Thursday, September 15, 2016
Healing is imminent. It's days away, hours away, moments away from sweeping through my bones and tying a neat little bow around my heart. It has been such a journey the past few months, and although I know, realistically, I've many more months to go, I can sense the mending taking place; the crafty little puzzle pieces being redirected back into their spaces.
I've been reading a bit here and there about the causes and triggers of various ailments, and in my case, digestive disorders and their respective flare-ups. Stress is an obvious one, alongside coping with deep unhappiness in the worst of ways by smiling, suppressing, pretending, and carrying on, until, of course, my body literally deteriorated. Getting sick was inevitable though, really, because there's actually been a multitude of factors involved over the course of the past few years, including, like I mentioned in my previous post, a ruthless case of clostridium difficile gastroenteritis and crippling depression and anxiety disorder.
I'm in a place now, however, where much of those things are in the past and faded, or fading, at least. I'm the least anxious I think I've ever been; I'm grounded, focused, and I'm happy, despite it all.
A few people have told me,
"But Meghan, you're handling it all so well. You look great, you're energetic - if I were you, I'd be miserable!"

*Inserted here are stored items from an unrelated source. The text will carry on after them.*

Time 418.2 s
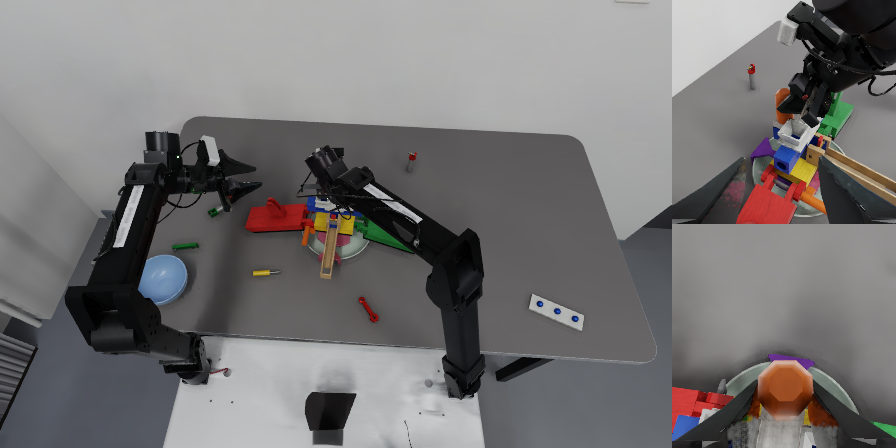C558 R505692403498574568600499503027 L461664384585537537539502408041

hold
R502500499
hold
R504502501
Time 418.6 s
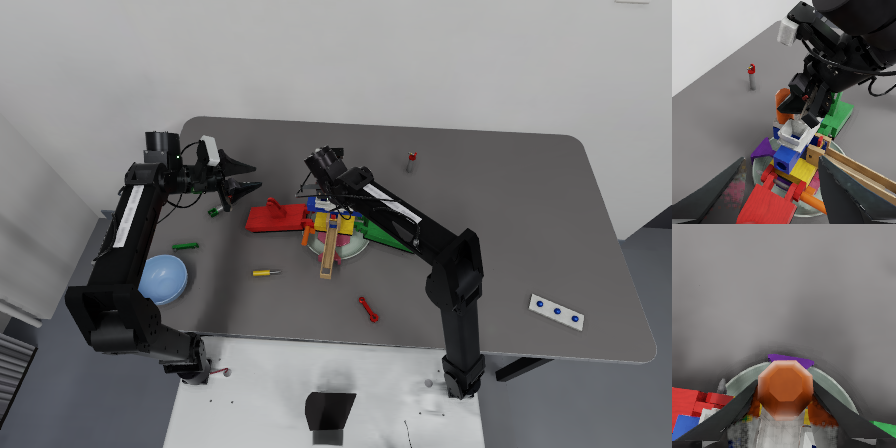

And I can't help but agree, for the most part. I do indeed tend to gravitate toward one very powerful way of thinking: that everything we go through teaches us something, and that we are resilient. But don't get me wrong, I feel surges of discouragement and despair at times when I feel like I've been doing everything right and yet still experience setbacks. Stitching abdominal pain and explosive diarrhea is no small thing, but I almost thrive off the challenge of overcoming hardships, if that doesn't sound too bizarre.
I just tell myself to keep going and to seriously not give up. I can't give up, it's simply not an option for me. Healing is the only option.
So, I wake up, I drink my ginger tea; I stir my chicken soups and bone broths, I puree my vegetables and I avoid everything else I see. This is no easy feat for someone who just weeks ago could absolutely not resist a delicious chocolate treat or soft, fresh bread. Those things are absolute ghosts to me now, but I feel good, and I feel better.
I look up, though, or I stretch my arms; I lie under my soft sheets, I look at the moon, or I feel the rising sun, and I know somehow it's all in order. Life is fine and it's good, and our paths are always being taken care of. Somewhere, always, there is light, and it's always with us.